After Kansas Governor Sam Brownback signed an income tax cut in 2012, the New York Times and the rest of the left-wing media proclaimed economic disaster for Kansas.
Kansas’ Ruinious Tax Cuts thundered the Grey Lady’s editorial board from their mansions in Manhattan (New York not Kansas).
Well, Kansas and tax cuts are having the last laugh.
Labor Department data show job growth in Kansas tied with Utah as the fastest in the nation in February.
Back in 2012, Brownback cut the highest income-tax rate from 6.4% to 4.8% with the goal of eventually eliminating the state income tax entirely. The tax on small business income was zeroed out. It was denounced as “trickle-down economics,” though the state’s unemployment rate is now down to 4.5%.
“The number one complaint I’m hearing now,” Brownback tells us, “is we can’t find the workers. That’s a good problem to have.”
Where the jobs are really showing up is on the Kansas side of Kansas City.

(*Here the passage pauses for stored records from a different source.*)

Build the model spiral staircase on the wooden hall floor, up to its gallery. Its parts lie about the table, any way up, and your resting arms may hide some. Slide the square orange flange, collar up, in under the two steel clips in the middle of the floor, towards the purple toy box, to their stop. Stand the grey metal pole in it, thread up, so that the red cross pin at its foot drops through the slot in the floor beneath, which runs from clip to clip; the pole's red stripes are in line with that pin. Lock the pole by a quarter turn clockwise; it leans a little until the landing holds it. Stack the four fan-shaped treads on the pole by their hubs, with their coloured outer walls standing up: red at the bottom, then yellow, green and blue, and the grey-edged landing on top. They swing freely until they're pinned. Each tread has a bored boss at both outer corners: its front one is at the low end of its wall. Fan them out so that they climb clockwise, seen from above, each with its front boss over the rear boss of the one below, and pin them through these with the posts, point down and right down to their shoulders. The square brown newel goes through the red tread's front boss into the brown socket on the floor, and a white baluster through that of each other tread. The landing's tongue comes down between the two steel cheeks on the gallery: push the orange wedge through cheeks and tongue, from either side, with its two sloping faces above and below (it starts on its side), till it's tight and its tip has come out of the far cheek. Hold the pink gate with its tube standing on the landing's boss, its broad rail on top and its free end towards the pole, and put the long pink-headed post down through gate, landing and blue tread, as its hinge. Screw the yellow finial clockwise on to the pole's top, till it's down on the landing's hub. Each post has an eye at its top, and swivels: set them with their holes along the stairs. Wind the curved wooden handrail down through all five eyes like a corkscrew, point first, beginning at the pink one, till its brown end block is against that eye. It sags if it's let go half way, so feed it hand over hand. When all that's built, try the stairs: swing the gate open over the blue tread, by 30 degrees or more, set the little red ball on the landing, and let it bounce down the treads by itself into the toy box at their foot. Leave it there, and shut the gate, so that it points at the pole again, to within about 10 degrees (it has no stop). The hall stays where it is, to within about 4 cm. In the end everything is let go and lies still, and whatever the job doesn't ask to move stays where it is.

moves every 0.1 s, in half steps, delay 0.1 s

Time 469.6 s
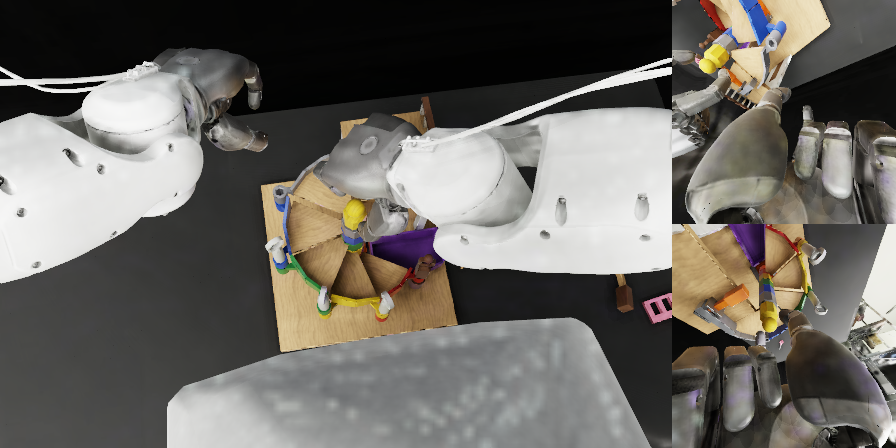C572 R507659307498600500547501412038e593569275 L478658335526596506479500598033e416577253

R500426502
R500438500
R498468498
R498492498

Because tax rates are lower in Kansas than in Missouri, the Kansas side of the metro area produced twice as many jobs as the Missouri side from 2012 to 2014.
The Kansas Policy Institute ran the numbers and found that “over the last two years — post-tax reform — private-sector jobs increased by 5.6% on the Kansas side of the metro and only 2.2% on the Missouri side.” KPI president Dave Trabert notes: “You can observe firsthand businesses that have moved across the state border into Kansas in the Kansas City area.”
Wages are also growing in Kansas. Before the tax cut, workers on KC’s Kansas side earned 40 cents an hour more than Missouri workers. Now the gap is $3.
Can we call the New York Times editorial board “tax cut deniers,” since they obviously ignore the evidence of economic growth created by lower taxes in favor of their discredited socialist high tax ideology?